I think God hears all of our prayers. No matter how small or how big they are. My prayers varied from subject to subject depending on what my heart was needing that day. It wasn't until I started reading The power of a praying wife and the power of a praying parent that I realized.....My prayers NEED to be SO much more!!! That in my heart I knew what I wanted but I didn't quite pray for the specific things the way I should have been. Prayer is a powerful thing..
As I grow in my relationship with Christ every day I can only hope that Logan will grow up continuing to love God as much as he does now.

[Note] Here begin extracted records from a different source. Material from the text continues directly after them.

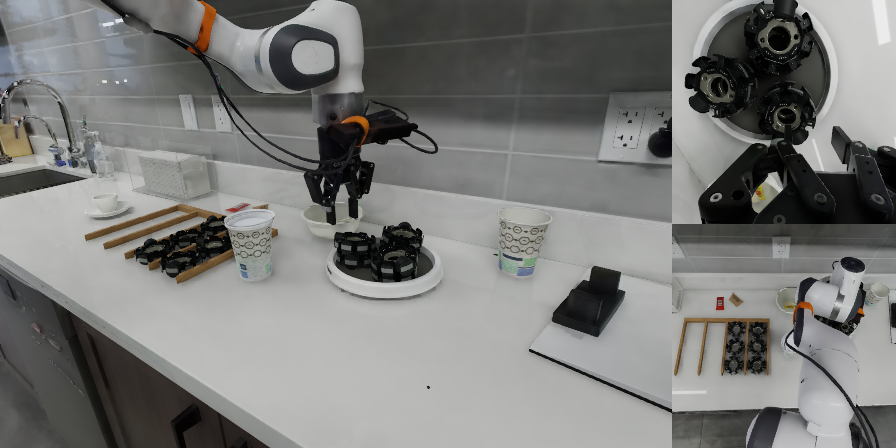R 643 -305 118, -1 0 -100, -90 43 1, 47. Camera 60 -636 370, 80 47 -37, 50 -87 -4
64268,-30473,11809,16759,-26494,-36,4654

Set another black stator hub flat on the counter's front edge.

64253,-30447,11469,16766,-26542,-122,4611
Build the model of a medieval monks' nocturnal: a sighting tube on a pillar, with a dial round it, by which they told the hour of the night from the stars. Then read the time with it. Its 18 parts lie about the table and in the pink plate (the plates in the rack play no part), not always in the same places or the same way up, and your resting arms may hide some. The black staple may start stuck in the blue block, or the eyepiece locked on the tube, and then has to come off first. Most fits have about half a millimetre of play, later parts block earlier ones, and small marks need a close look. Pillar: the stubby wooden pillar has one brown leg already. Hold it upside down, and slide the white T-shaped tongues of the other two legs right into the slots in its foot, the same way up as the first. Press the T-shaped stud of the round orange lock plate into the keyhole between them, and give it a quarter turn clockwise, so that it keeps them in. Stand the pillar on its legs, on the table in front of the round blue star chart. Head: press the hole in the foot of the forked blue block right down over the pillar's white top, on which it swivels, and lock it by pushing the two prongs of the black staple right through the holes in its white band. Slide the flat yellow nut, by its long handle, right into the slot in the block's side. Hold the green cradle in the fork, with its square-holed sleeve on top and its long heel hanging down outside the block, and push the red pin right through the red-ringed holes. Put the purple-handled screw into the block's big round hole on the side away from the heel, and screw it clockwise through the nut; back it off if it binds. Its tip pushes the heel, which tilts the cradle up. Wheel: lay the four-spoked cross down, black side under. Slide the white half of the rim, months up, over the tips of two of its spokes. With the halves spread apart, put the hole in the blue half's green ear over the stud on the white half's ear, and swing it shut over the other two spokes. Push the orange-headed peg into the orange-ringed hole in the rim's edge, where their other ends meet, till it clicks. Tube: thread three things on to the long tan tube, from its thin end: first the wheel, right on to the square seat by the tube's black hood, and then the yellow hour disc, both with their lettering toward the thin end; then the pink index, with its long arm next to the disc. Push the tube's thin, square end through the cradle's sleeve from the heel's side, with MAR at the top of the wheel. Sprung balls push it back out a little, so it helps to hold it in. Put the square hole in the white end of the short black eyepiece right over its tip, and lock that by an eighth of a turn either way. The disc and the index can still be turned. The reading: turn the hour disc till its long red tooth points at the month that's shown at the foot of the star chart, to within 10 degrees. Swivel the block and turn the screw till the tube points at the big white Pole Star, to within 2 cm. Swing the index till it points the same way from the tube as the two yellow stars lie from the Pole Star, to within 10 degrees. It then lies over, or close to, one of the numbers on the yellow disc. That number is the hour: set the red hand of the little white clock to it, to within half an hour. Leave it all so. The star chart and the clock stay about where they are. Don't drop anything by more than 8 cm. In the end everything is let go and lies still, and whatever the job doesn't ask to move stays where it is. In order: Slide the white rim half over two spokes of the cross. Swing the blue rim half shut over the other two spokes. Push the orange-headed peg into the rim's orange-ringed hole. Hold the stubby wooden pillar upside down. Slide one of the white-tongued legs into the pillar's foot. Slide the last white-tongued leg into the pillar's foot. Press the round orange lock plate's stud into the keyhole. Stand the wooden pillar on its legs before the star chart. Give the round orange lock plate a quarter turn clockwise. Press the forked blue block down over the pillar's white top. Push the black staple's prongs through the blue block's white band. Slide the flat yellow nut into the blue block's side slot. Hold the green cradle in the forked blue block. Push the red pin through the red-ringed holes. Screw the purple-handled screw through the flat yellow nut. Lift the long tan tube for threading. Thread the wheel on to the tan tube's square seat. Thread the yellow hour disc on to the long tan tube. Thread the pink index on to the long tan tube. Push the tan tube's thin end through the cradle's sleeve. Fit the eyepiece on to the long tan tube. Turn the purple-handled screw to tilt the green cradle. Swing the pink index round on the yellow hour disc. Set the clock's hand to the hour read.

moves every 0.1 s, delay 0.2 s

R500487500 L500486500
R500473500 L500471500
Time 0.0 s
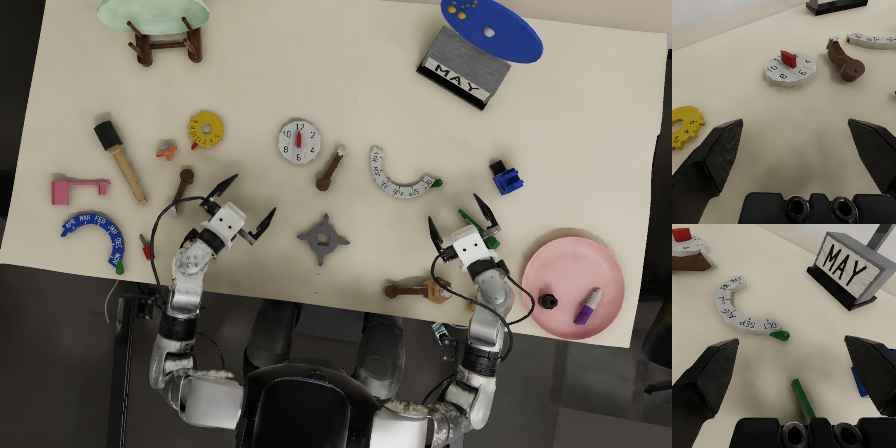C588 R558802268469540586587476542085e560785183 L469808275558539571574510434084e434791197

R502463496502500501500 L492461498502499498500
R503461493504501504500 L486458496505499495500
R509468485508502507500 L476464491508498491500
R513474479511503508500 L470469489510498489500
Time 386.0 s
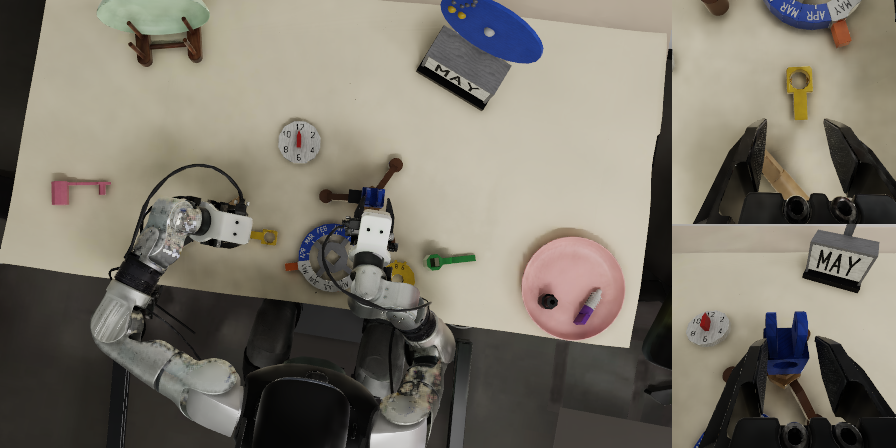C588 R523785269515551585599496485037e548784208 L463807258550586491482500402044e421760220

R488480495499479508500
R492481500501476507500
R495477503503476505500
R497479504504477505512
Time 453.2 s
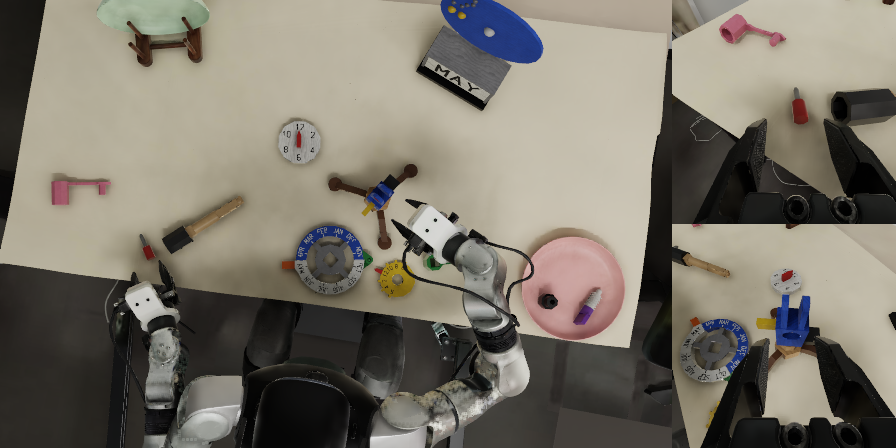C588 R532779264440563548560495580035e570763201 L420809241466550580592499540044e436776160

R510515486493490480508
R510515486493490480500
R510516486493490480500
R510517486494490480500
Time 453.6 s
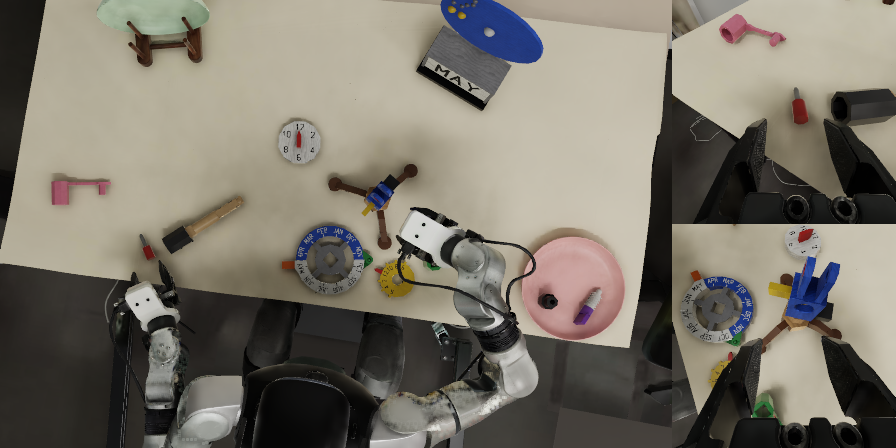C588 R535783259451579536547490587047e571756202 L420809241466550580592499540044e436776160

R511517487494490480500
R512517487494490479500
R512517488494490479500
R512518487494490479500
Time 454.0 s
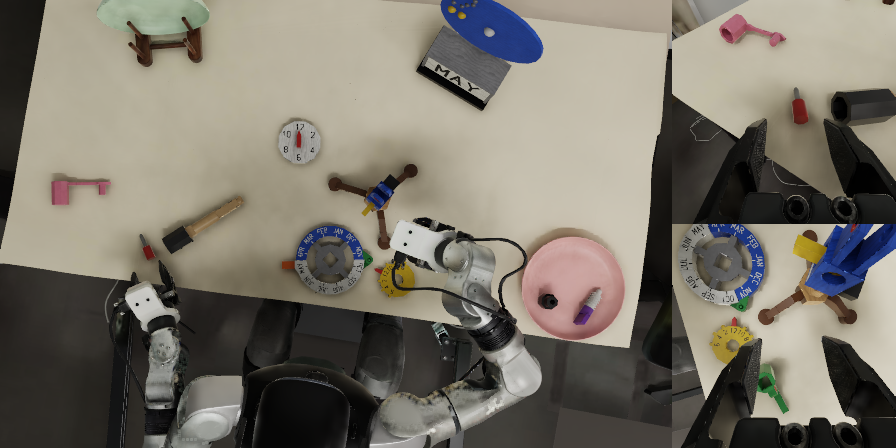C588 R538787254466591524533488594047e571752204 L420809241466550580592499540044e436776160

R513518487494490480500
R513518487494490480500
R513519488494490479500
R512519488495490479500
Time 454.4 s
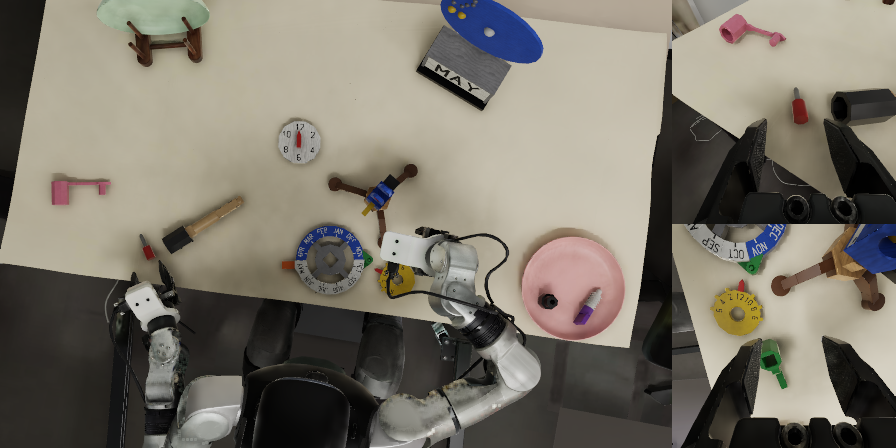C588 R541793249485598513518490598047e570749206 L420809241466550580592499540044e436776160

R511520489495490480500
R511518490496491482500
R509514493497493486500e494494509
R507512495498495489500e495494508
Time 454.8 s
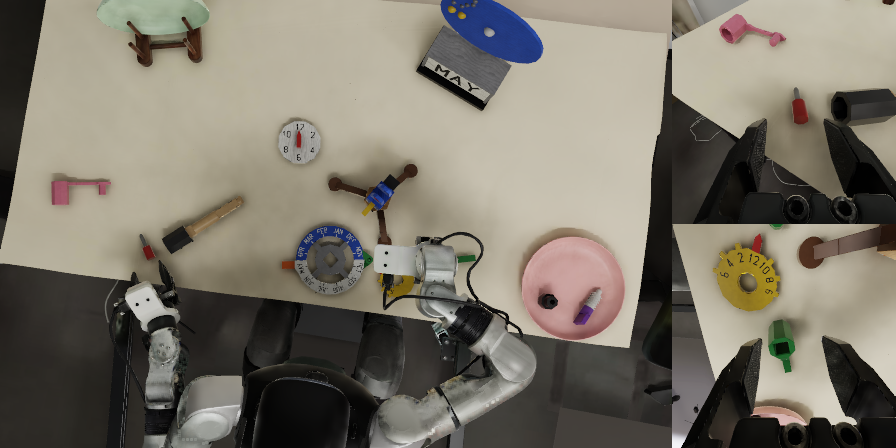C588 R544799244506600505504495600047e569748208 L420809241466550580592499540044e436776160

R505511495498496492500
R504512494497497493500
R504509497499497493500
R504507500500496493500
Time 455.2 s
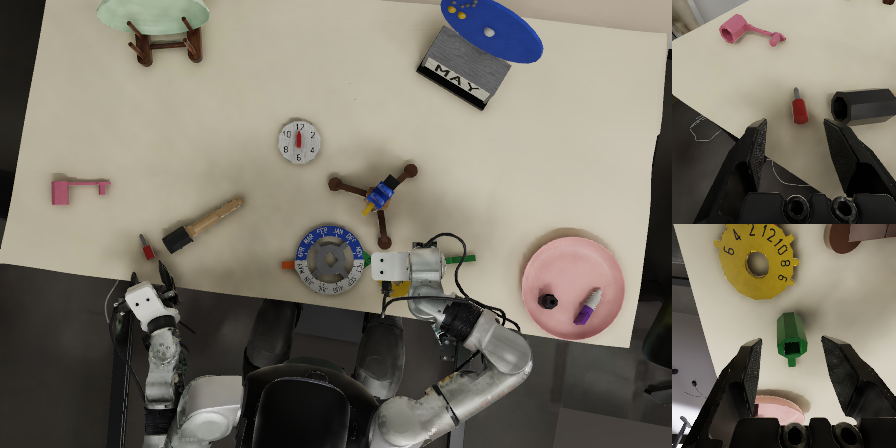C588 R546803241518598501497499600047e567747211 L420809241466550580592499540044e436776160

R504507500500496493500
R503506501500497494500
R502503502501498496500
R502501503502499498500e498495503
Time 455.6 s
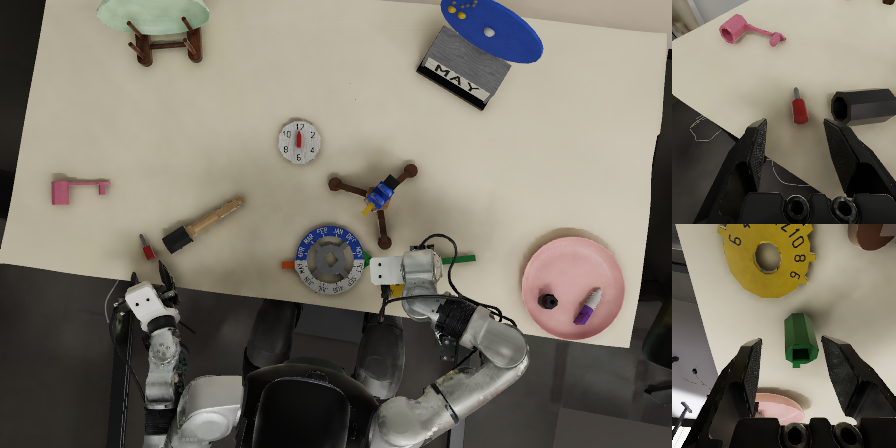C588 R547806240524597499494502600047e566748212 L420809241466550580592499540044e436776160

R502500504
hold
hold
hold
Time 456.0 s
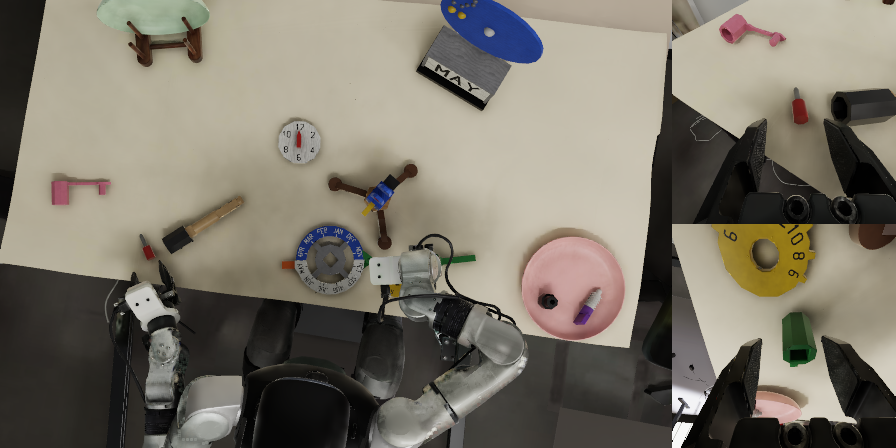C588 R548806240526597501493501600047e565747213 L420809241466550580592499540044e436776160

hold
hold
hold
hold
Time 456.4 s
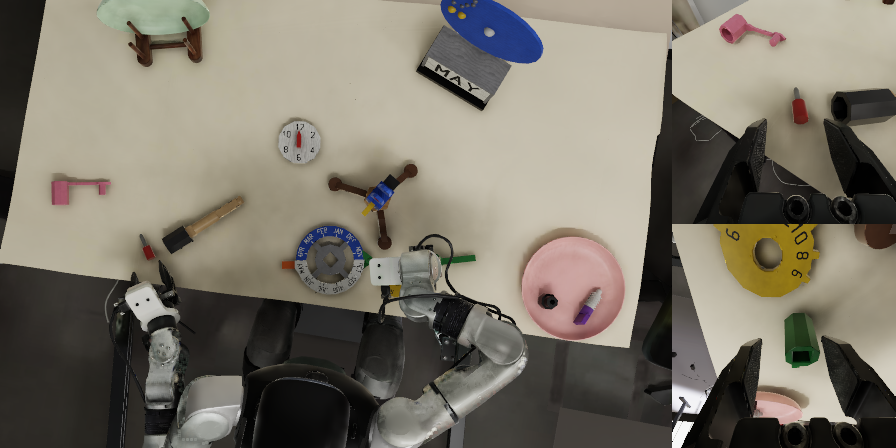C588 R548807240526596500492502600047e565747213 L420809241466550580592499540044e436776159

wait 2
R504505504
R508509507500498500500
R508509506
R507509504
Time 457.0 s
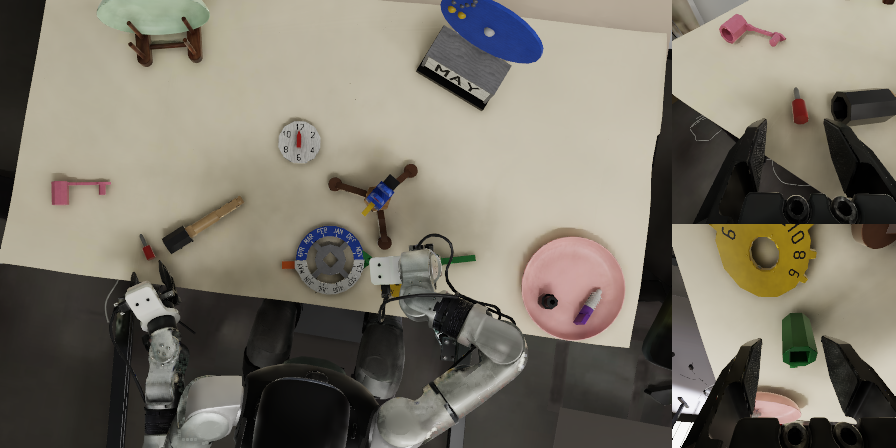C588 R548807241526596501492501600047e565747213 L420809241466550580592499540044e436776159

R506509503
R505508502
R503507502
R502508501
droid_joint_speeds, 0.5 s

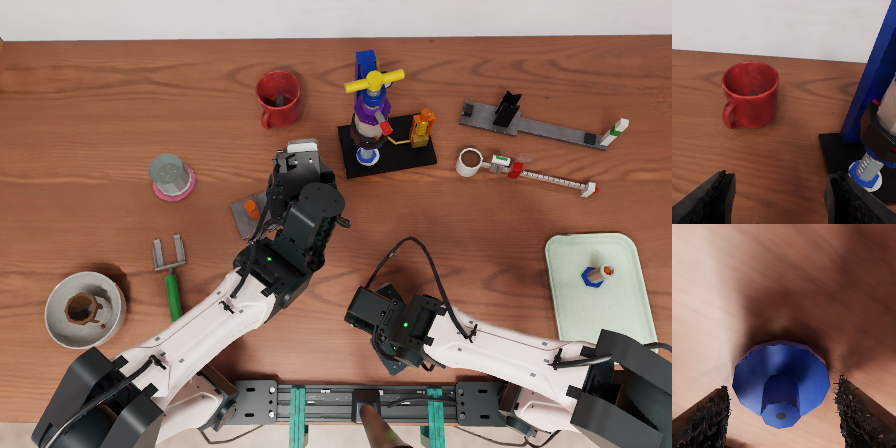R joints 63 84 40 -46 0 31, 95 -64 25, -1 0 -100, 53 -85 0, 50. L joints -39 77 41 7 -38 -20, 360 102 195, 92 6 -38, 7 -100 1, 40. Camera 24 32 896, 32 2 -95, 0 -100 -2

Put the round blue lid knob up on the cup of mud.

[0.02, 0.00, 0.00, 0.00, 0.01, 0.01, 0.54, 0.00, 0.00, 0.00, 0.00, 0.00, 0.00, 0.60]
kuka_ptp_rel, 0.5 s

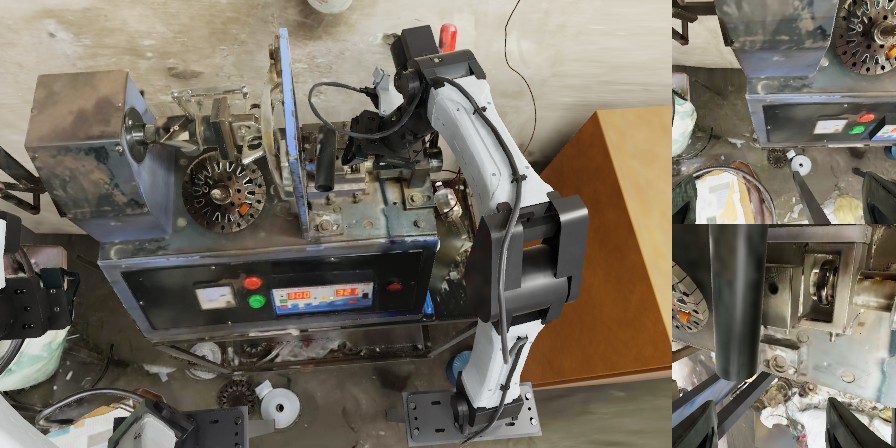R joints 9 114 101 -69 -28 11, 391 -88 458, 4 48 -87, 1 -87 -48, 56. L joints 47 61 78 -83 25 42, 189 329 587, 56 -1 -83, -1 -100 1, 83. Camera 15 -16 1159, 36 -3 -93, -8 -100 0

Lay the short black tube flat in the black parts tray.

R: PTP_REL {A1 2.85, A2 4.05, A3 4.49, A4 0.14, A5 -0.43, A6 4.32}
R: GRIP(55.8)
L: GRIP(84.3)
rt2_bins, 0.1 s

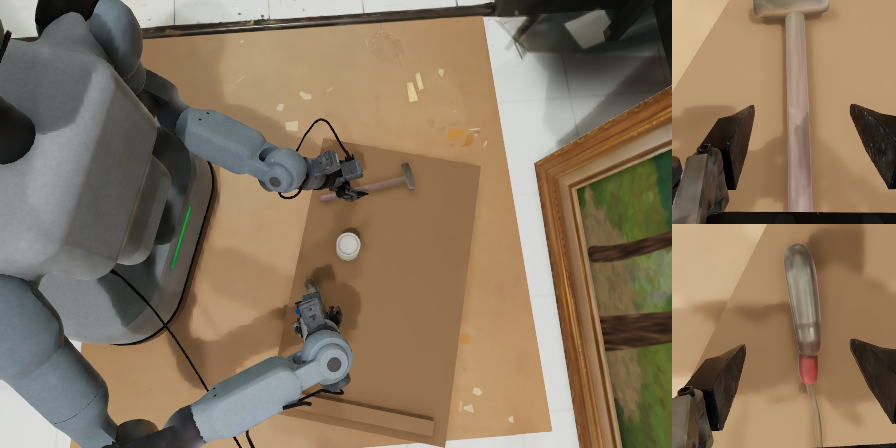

That his heart will continue to thirst for more knowledge of God. I always felt these things but never truly prayed for them. The book the power of a praying parent has truly tought me how to pray. I just wanted to share one of them that gave me comfort in Logan's future in my prayers.
Lord, I pray for (Child's name) to have an ever-increasing hunger for more of You. May he long for Your presence-long to spend time with You in prayer,praise and worship. Give him a desire for the truth of Your word and a love for Your laws and Your ways. Teach him to live by faith and be led by the Holy Spirit, having an availability to do what You tell him to do. May he not have any allegiances or diversions away from You, but rather may he be repulsed by ungodliness and all that is in opposition to You. May a deep reverence and love for You and Your ways color everything he does and every choice he makes. Help him to understand the consequences of his actions. May he not be wise in his own eyes but rather "fear the Lord and depart from evil" (Proverbs 3:7)
This prayer made me realize- I NEED to pray this every day for Logan. I am saddened that my brother's death is what made and gained my relationship with Christ. I pray that Logan's is started from his heart and not his hurt like mine (of course mine grew to my heart thirsting for God!)
I feel that there are so many people out there that are not aware of the power of praying. A prayer from your heart, a true meaningful prayer...It's amazing and the best talk you can ever have with someone (Him!)